Lyrik ~ Klinge
    Versuch einer Dichtung            

13 
 August 
 
2011


 

Orpheus galt im antiken Griechenland als ein vom Gotte Apollon begünstigter Sänger, der das Spiel mit der Lyra (Leier) nicht mit dem Flötenspiel begleiten ließ, wie es zur damaligen Zeit üblich war, sondern dazu eigens seine göttergesalbte Stimme erhob, die selbst das Tierreich betörte und die unbelebte Natur beseelte.

Neben Anwendung des freien Versmaßes stimmte Orpheus die vorgesungenen Texte durch eine wiederkehrende Rhythmik (Metrik) auf das Lyraspiel ab, dass Gesang und Saitenspiel melodisch sich im Einklang fanden.

Zu diesem Zwecke schrieb Orpheus seine vorgetragenen Texte zuweilen im Hexametermaß und galt daher als geistiger Vater desselbigen.

Orpheus, Heros der liebschallenden Künste, beklagt in der Gestalt der Eurydike das entrissene, ins Schattenreich hinabgeführte Ideal des Schönen und der Seelenharmonie irdischer Glückseligkeit.

 
 
4 
 August 
 
2011


 

Prosa frommt nicht unbedingt dem menschlichen Geist, seinem sprachlichen Ausdruck, dem “Flügel ziemen” (Cyrano).
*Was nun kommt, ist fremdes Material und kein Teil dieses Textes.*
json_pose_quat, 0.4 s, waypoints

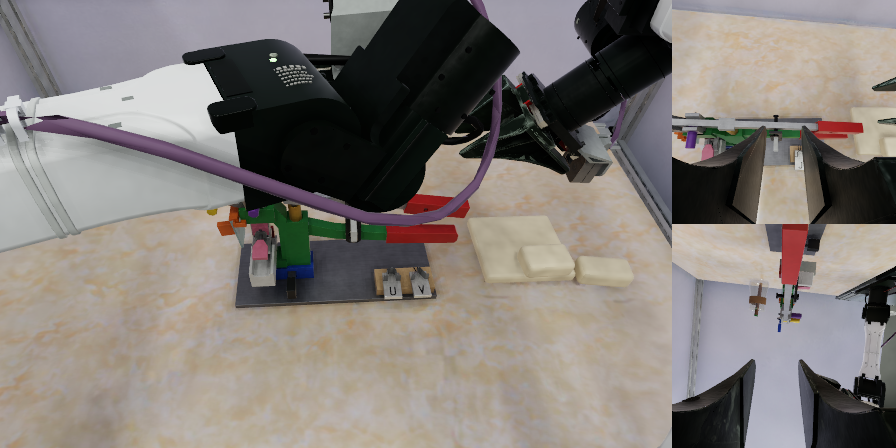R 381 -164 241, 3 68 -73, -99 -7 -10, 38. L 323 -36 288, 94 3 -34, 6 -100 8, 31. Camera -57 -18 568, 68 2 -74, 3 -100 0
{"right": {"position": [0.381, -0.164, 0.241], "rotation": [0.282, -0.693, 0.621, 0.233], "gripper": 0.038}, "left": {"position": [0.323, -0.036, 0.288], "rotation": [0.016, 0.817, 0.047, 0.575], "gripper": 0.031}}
Der goldene Mittelweg zwischen dem duftigen Wald-und-Wiesenpfad der Prosa und dem harten Steinpflaster des metrischen Pilgerwegs ist und bleibt für mich immer noch die leichtfüßige Hexameterdichtung, die sich im Deutschen fast schon von selbst dichtet (unter Einstreuung von 3-silbigen Wörtern, des Partizip Präsens und Perfekts, Inversionen, …).
Und wir wollen in diesem Punkt den zahlreichen Übersetzern von Homers Dichtungen durchaus Glauben schenken.
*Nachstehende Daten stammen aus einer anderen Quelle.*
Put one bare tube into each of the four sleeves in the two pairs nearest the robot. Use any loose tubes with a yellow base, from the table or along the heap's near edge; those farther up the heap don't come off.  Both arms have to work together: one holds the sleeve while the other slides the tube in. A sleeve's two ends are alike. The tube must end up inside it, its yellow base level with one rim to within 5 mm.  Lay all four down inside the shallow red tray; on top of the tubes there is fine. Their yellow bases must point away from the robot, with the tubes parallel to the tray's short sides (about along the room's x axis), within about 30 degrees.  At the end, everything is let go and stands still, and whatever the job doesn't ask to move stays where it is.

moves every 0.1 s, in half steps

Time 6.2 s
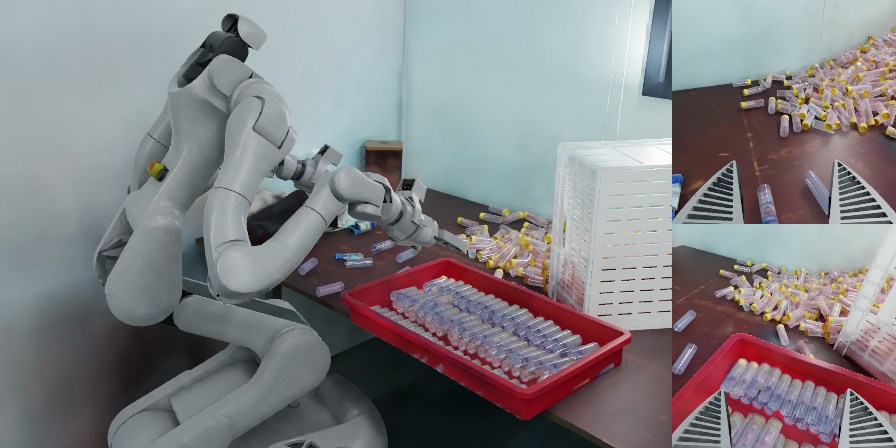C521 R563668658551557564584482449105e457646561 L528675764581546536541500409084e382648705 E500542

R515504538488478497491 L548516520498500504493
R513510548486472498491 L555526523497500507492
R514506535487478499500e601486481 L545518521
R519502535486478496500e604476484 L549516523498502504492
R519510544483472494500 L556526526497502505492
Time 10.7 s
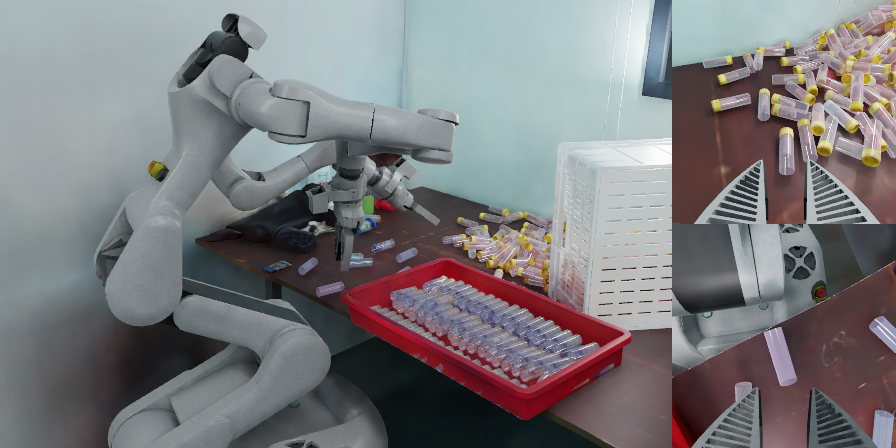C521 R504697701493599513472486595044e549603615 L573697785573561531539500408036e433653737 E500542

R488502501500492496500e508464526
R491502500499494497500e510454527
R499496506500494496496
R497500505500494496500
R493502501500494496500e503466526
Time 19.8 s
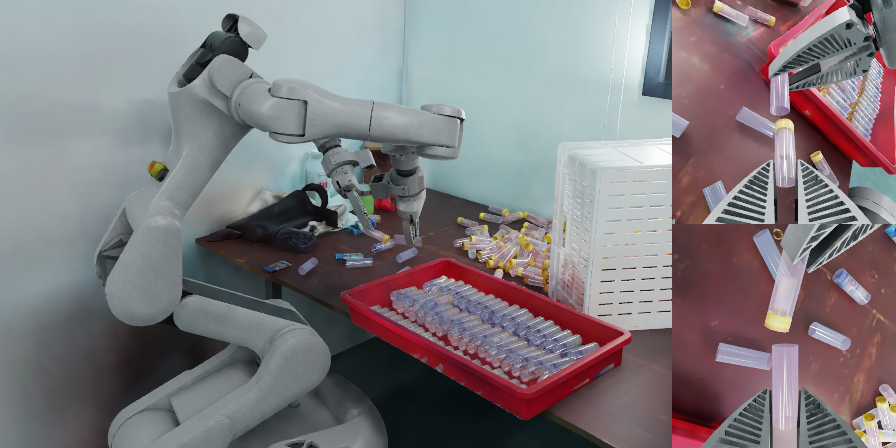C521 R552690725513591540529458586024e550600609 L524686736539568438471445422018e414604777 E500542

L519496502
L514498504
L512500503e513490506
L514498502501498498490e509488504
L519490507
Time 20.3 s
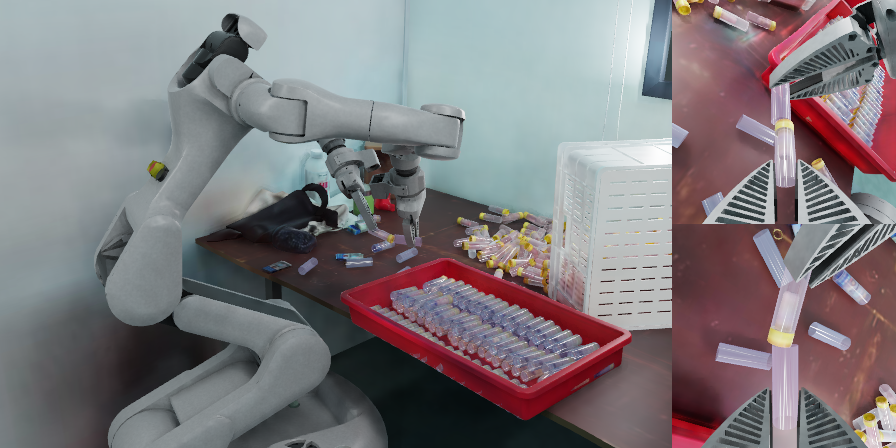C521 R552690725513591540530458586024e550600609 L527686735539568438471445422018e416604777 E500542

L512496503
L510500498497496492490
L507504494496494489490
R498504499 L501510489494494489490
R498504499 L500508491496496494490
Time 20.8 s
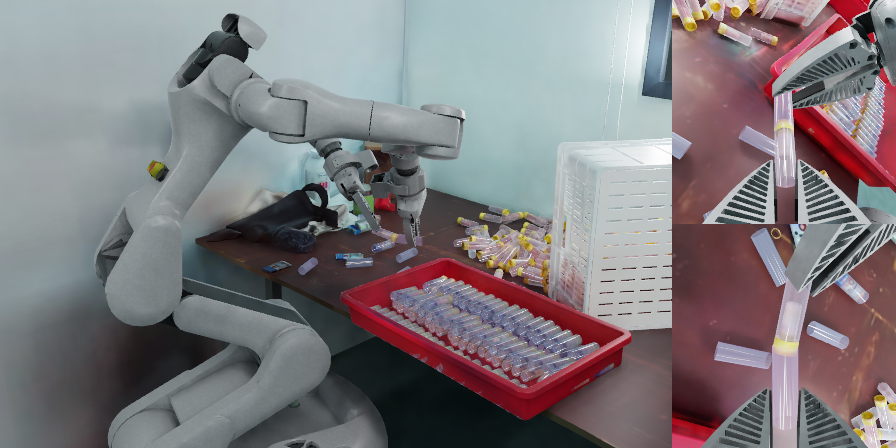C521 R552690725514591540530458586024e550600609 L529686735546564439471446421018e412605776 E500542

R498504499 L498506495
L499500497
Hexameterdichtung lässt in der Wortwahl viel Freiheiten, geißelt nicht mit Reimvorgaben und ist andererseits ein Garant(!) für den Sprachfluss.
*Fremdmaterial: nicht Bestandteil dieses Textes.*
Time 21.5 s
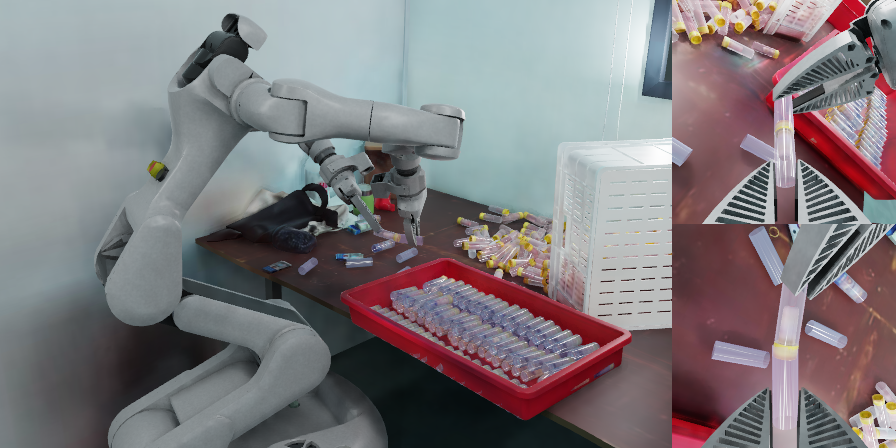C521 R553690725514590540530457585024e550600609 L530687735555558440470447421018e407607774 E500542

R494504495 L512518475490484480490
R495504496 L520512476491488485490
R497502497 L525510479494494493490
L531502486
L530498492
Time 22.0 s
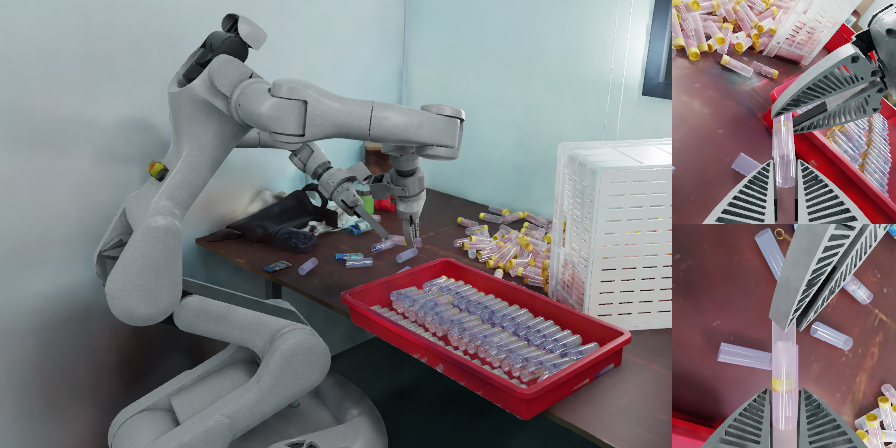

Daktylen müssen dem europäischen Ohr wohlklingen, wie der Dreivierteltakt des Walzers.
Und wie der Goldene Schnitt die richtigen Proportionen sicherstellt, so verteilt auch der Hexameter audiophil die Silbenmasse.

 
 
10 
 Juli 
 
2011


 

Übersetzt von Johann Gottlob Regis

I.
Vom schönsten Wesen wünschen wir Vermehrung,
Damit der Schönheit Ros’ unsterblich sei,
Und, wenn das Reife stirbt durch Zeitverheerung,
Sein Bild in zarten Erben sich erneu’,

Doch du, in eigner Augen Schein begnügt,
Nährst mit selbstwesentlichem Stoff dein Feuer,
Machst Hungersnot wo Überfülle liegt,
Dir selber Feind, des holden Ichs Bedräuer!

Der jungen Tage frische Zierde du
Und einz’ger Herold bunter Frühlingszeit,
Begräbst in eigner Knospe deine Ruh,
Vergeudest kargend, zarte Selbstigkeit!

Hab Mitleid mit der Welt! Verschling’ aus Gier
Ihr Pflichtteil nicht in deinem Grab und dir.